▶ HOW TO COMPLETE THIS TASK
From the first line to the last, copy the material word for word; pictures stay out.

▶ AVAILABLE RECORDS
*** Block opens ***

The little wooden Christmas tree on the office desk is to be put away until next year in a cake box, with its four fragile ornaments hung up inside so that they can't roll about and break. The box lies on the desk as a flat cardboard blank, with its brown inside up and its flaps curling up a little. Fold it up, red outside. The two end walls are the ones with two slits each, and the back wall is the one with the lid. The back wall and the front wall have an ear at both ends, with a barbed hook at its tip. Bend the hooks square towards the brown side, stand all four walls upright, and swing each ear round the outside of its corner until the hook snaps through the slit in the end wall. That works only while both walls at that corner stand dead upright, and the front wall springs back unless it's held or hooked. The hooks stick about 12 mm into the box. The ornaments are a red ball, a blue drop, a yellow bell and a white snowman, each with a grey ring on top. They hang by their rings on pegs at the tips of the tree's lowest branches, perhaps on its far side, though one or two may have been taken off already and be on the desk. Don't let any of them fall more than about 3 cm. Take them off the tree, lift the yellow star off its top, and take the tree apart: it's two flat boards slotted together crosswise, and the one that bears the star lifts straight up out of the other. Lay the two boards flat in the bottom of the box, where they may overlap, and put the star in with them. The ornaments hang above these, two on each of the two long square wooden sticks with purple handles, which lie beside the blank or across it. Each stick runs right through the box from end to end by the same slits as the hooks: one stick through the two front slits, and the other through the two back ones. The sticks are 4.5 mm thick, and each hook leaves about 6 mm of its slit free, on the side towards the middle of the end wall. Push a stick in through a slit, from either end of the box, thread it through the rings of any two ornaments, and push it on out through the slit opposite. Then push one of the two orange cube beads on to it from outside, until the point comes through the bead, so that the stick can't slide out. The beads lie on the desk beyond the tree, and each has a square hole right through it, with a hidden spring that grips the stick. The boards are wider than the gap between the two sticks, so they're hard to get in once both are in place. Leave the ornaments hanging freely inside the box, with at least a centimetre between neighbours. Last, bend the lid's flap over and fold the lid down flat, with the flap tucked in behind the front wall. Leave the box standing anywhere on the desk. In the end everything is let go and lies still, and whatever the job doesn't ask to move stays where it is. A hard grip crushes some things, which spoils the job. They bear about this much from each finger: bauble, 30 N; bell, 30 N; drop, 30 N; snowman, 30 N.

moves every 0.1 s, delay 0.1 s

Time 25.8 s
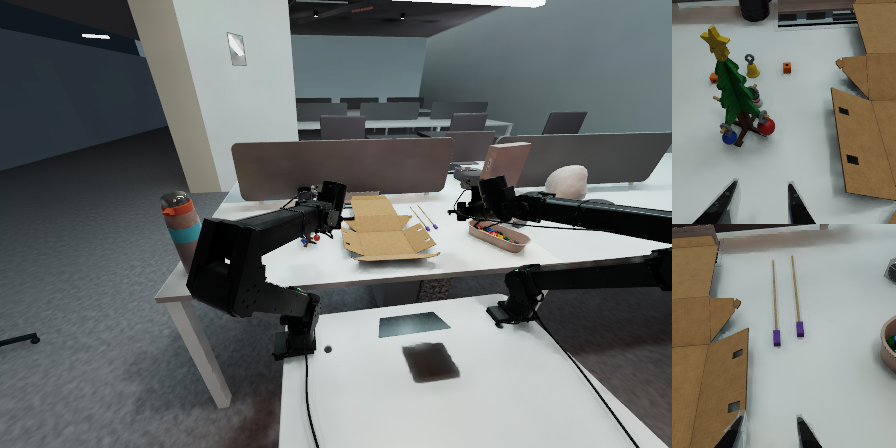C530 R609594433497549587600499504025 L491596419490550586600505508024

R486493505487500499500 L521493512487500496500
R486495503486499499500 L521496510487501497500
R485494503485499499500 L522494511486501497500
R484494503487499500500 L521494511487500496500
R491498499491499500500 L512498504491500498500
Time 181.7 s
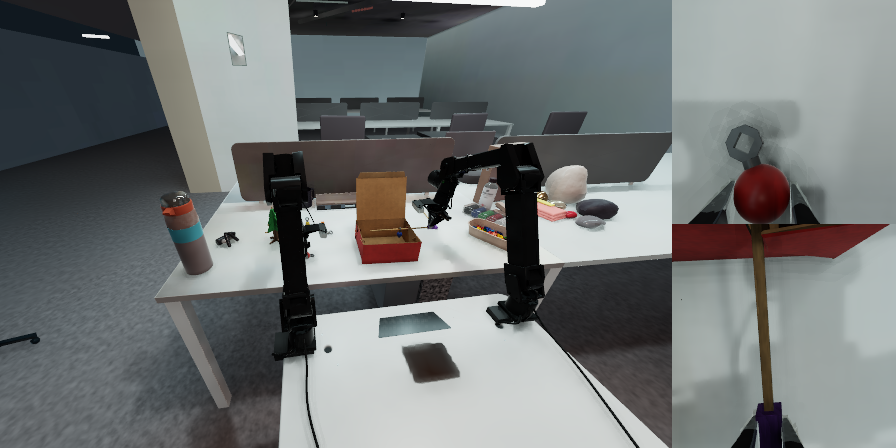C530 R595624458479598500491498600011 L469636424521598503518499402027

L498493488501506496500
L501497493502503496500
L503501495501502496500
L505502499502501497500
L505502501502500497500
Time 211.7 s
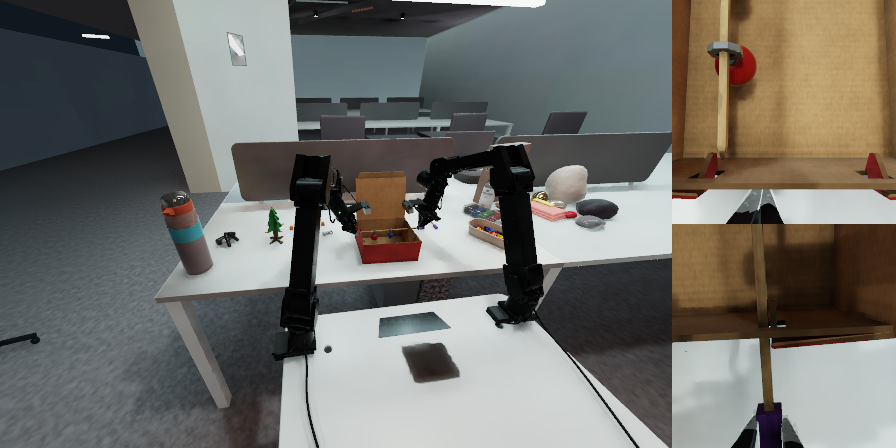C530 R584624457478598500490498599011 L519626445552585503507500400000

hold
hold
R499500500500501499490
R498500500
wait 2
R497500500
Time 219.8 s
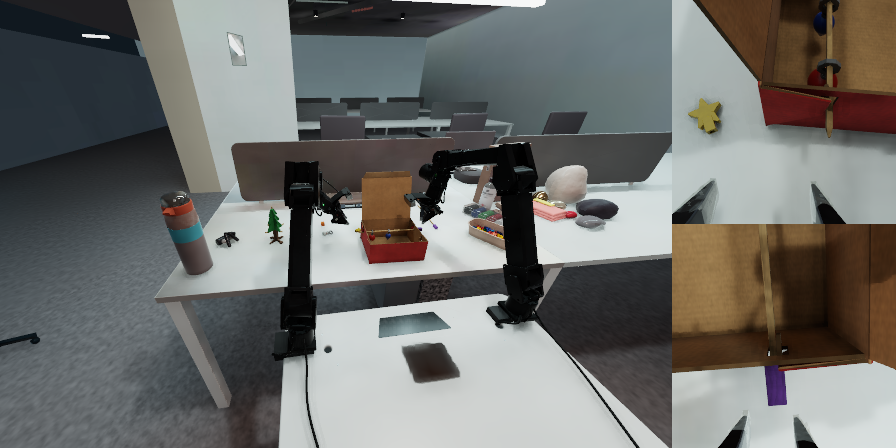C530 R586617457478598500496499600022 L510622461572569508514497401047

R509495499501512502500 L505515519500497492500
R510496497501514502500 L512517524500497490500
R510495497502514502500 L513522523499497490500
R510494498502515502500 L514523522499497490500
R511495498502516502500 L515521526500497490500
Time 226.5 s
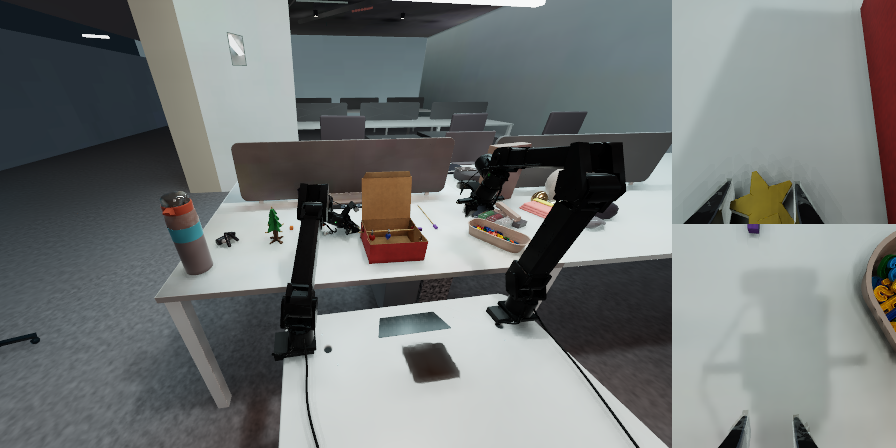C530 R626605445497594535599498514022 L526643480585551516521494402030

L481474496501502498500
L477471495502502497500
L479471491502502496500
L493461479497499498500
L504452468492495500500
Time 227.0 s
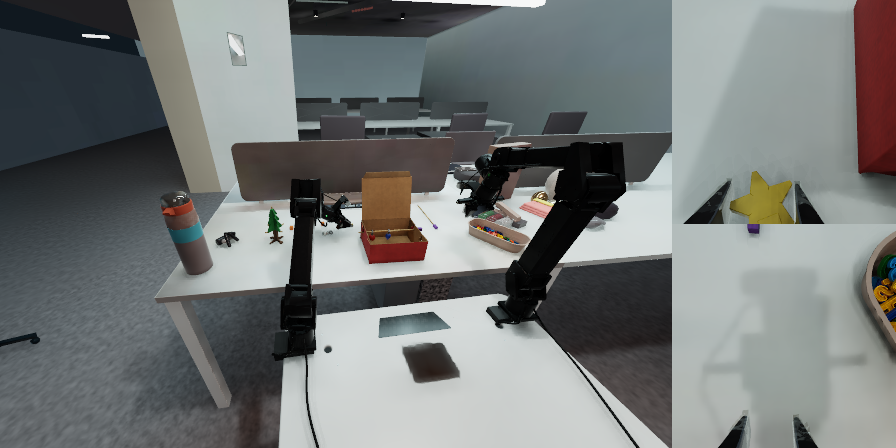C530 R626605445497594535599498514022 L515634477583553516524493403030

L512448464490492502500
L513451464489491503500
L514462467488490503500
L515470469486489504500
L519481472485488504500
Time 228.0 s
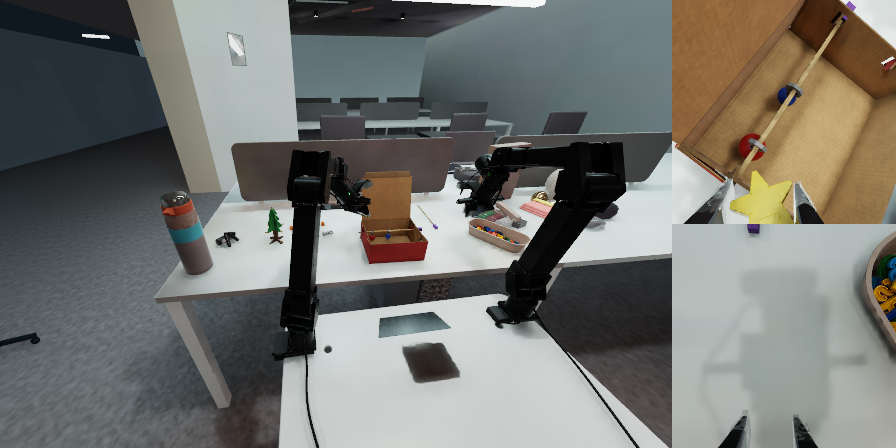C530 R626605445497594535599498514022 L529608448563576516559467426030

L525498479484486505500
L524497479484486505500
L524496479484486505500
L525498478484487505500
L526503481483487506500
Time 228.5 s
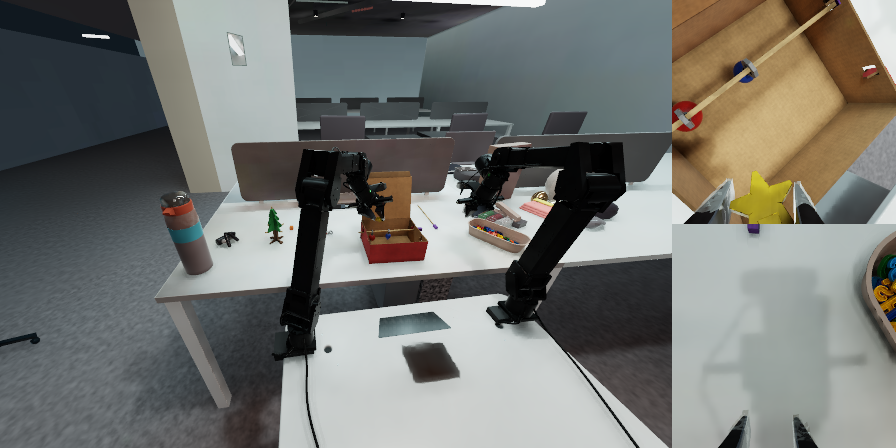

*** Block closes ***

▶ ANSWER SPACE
The little wooden Christmas tree on the office desk is to be put away until next year in a cake box, with its four fragile ornaments hung up inside so that they can't roll about and break. The box lies on the desk as a flat cardboard blank, with its brown inside up and its flaps curling up a little. Fold it up, red outside. The two end walls are the ones with two slits each, and the back wall is the one with the lid. The back wall and the front wall have an ear at both ends, with a barbed hook at its tip. Bend the hooks square towards the brown side, stand all four walls upright, and swing each ear round the outside of its corner until the hook snaps through the slit in the end wall. That works only while both walls at that corner stand dead upright, and the front wall springs back unless it's held or hooked. The hooks stick about 12 mm into the box. The ornaments are a red ball, a blue drop, a yellow bell and a white snowman, each with a grey ring on top. They hang by their rings on pegs at the tips of the tree's lowest branches, perhaps on its far side, though one or two may have been taken off already and be on the desk. Don't let any of them fall more than about 3 cm. Take them off the tree, lift the yellow star off its top, and take the tree apart: it's two flat boards slotted together crosswise, and the one that bears the star lifts straight up out of the other. Lay the two boards flat in the bottom of the box, where they may overlap, and put the star in with them. The ornaments hang above these, two on each of the two long square wooden sticks with purple handles, which lie beside the blank or across it. Each stick runs right through the box from end to end by the same slits as the hooks: one stick through the two front slits, and the other through the two back ones. The sticks are 4.5 mm thick, and each hook leaves about 6 mm of its slit free, on the side towards the middle of the end wall. Push a stick in through a slit, from either end of the box, thread it through the rings of any two ornaments, and push it on out through the slit opposite. Then push one of the two orange cube beads on to it from outside, until the point comes through the bead, so that the stick can't slide out. The beads lie on the desk beyond the tree, and each has a square hole right through it, with a hidden spring that grips the stick. The boards are wider than the gap between the two sticks, so they're hard to get in once both are in place. Leave the ornaments hanging freely inside the box, with at least a centimetre between neighbours. Last, bend the lid's flap over and fold the lid down flat, with the flap tucked in behind the front wall. Leave the box standing anywhere on the desk. In the end everything is let go and lies still, and whatever the job doesn't ask to move stays where it is. A hard grip crushes some things, which spoils the job. They bear about this much from each finger: bauble, 30 N; bell, 30 N; drop, 30 N; snowman, 30 N.

moves every 0.1 s, delay 0.1 s

Time 25.8 s
C530 R609594433497549587600499504025 L491596419490550586600505508024

R486493505487500499500 L521493512487500496500
R486495503486499499500 L521496510487501497500
R485494503485499499500 L522494511486501497500
R484494503487499500500 L521494511487500496500
R491498499491499500500 L512498504491500498500
Time 181.7 s
C530 R595624458479598500491498600011 L469636424521598503518499402027

L498493488501506496500
L501497493502503496500
L503501495501502496500
L505502499502501497500
L505502501502500497500
Time 211.7 s
C530 R584624457478598500490498599011 L519626445552585503507500400000

hold
hold
R499500500500501499490
R498500500
wait 2
R497500500
Time 219.8 s
C530 R586617457478598500496499600022 L510622461572569508514497401047

R509495499501512502500 L505515519500497492500
R510496497501514502500 L512517524500497490500
R510495497502514502500 L513522523499497490500
R510494498502515502500 L514523522499497490500
R511495498502516502500 L515521526500497490500
Time 226.5 s
C530 R626605445497594535599498514022 L526643480585551516521494402030

L481474496501502498500
L477471495502502497500
L479471491502502496500
L493461479497499498500
L504452468492495500500
Time 227.0 s
C530 R626605445497594535599498514022 L515634477583553516524493403030

L512448464490492502500
L513451464489491503500
L514462467488490503500
L515470469486489504500
L519481472485488504500
Time 228.0 s
C530 R626605445497594535599498514022 L529608448563576516559467426030

L525498479484486505500
L524497479484486505500
L524496479484486505500
L525498478484487505500
L526503481483487506500
Time 228.5 s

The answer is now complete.